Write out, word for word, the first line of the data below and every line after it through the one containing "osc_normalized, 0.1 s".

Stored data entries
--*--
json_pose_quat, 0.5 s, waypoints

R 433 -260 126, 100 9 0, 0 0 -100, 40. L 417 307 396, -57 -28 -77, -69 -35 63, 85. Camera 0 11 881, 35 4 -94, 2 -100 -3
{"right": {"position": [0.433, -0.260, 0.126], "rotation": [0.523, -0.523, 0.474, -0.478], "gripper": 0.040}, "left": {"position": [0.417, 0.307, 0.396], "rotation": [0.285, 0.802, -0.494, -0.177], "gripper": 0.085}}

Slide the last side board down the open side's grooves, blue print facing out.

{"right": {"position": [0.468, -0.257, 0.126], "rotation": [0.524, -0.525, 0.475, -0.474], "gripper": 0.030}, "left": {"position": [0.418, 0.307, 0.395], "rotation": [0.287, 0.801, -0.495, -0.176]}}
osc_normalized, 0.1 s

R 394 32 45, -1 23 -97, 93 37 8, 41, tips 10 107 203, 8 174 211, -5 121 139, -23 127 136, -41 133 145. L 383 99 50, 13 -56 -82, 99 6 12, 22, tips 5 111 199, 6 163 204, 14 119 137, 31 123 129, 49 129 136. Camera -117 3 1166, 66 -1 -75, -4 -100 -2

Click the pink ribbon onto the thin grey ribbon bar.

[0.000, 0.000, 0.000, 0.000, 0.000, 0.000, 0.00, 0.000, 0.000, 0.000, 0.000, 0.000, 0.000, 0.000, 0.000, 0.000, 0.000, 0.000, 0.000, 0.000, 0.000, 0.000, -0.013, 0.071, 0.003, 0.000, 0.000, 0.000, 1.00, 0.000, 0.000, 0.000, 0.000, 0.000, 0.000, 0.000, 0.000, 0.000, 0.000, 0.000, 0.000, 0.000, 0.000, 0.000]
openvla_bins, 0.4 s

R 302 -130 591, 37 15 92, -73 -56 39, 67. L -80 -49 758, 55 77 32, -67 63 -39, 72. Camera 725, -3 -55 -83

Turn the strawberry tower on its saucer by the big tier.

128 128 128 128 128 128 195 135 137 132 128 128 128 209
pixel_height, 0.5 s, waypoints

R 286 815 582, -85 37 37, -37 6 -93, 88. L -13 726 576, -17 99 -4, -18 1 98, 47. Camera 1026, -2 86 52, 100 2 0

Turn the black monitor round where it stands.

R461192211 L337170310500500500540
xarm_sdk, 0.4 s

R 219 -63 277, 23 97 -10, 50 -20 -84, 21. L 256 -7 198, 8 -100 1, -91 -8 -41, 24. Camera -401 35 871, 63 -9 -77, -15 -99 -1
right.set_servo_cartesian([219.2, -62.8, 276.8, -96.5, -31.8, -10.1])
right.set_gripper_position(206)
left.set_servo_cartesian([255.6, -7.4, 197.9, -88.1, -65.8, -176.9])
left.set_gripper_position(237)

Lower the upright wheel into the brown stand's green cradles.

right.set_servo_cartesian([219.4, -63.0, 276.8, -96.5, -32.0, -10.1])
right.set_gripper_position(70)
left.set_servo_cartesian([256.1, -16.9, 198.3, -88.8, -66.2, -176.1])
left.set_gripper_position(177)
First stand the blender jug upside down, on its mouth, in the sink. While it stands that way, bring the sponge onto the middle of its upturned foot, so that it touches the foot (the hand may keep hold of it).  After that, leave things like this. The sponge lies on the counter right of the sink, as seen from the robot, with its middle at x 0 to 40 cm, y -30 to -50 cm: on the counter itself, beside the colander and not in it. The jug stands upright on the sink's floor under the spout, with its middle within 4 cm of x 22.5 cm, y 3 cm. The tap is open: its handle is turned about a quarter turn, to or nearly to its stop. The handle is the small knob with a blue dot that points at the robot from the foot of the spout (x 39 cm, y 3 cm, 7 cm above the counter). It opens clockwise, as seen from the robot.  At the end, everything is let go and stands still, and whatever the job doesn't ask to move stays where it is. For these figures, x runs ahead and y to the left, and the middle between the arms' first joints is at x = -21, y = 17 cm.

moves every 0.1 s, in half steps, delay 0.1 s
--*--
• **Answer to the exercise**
json_pose_quat, 0.5 s, waypoints

R 433 -260 126, 100 9 0, 0 0 -100, 40. L 417 307 396, -57 -28 -77, -69 -35 63, 85. Camera 0 11 881, 35 4 -94, 2 -100 -3
{"right": {"position": [0.433, -0.260, 0.126], "rotation": [0.523, -0.523, 0.474, -0.478], "gripper": 0.040}, "left": {"position": [0.417, 0.307, 0.396], "rotation": [0.285, 0.802, -0.494, -0.177], "gripper": 0.085}}

Slide the last side board down the open side's grooves, blue print facing out.

{"right": {"position": [0.468, -0.257, 0.126], "rotation": [0.524, -0.525, 0.475, -0.474], "gripper": 0.030}, "left": {"position": [0.418, 0.307, 0.395], "rotation": [0.287, 0.801, -0.495, -0.176]}}
osc_normalized, 0.1 s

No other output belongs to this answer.